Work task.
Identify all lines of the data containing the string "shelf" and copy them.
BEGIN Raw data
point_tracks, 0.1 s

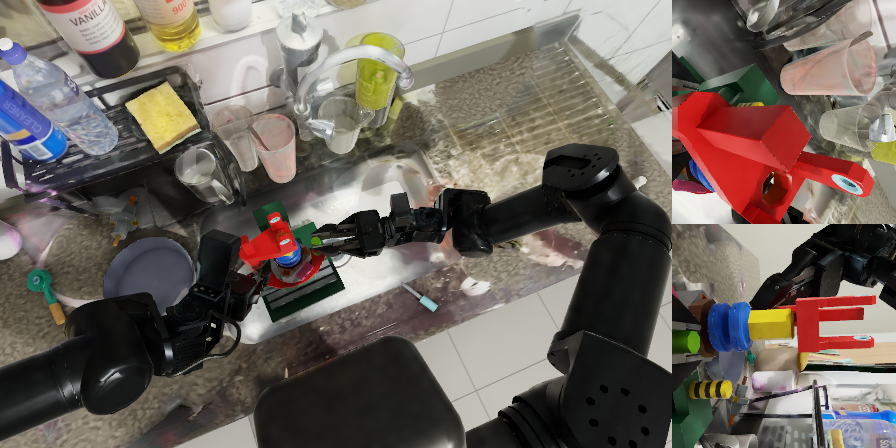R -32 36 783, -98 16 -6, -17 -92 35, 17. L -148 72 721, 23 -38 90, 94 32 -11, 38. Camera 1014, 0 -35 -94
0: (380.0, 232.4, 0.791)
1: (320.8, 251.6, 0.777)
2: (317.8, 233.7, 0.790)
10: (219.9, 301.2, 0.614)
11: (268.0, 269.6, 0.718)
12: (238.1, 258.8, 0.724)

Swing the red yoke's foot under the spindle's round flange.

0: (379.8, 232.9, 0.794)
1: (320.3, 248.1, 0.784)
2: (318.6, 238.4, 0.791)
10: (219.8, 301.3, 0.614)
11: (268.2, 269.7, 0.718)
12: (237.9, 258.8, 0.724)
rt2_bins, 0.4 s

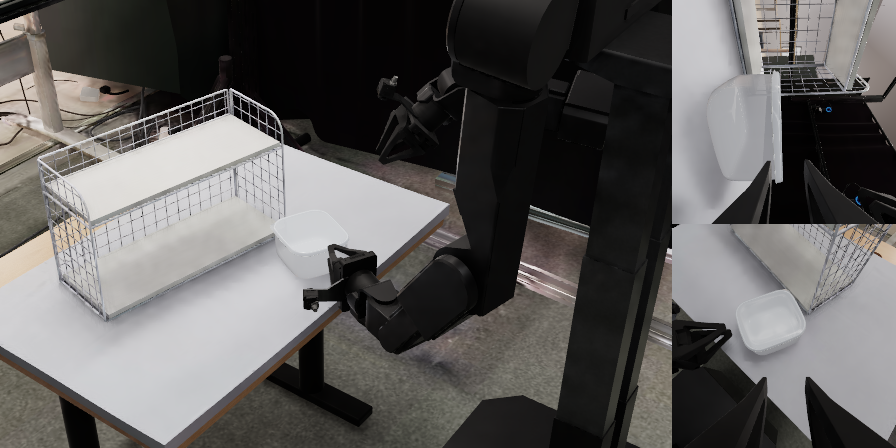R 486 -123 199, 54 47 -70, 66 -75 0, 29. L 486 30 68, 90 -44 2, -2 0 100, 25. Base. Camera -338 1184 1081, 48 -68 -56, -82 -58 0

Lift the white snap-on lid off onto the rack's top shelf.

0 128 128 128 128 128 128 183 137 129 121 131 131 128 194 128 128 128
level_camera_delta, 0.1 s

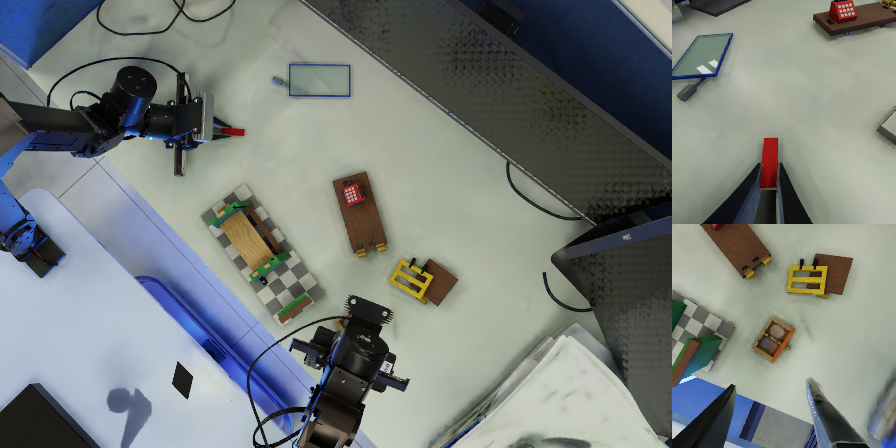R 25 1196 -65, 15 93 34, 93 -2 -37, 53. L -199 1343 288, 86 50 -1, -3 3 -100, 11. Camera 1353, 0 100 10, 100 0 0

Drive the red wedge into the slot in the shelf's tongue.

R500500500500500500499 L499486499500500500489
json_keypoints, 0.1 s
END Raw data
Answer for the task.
Lift the white snap-on lid off onto the rack's top shelf.
Drive the red wedge into the slot in the shelf's tongue.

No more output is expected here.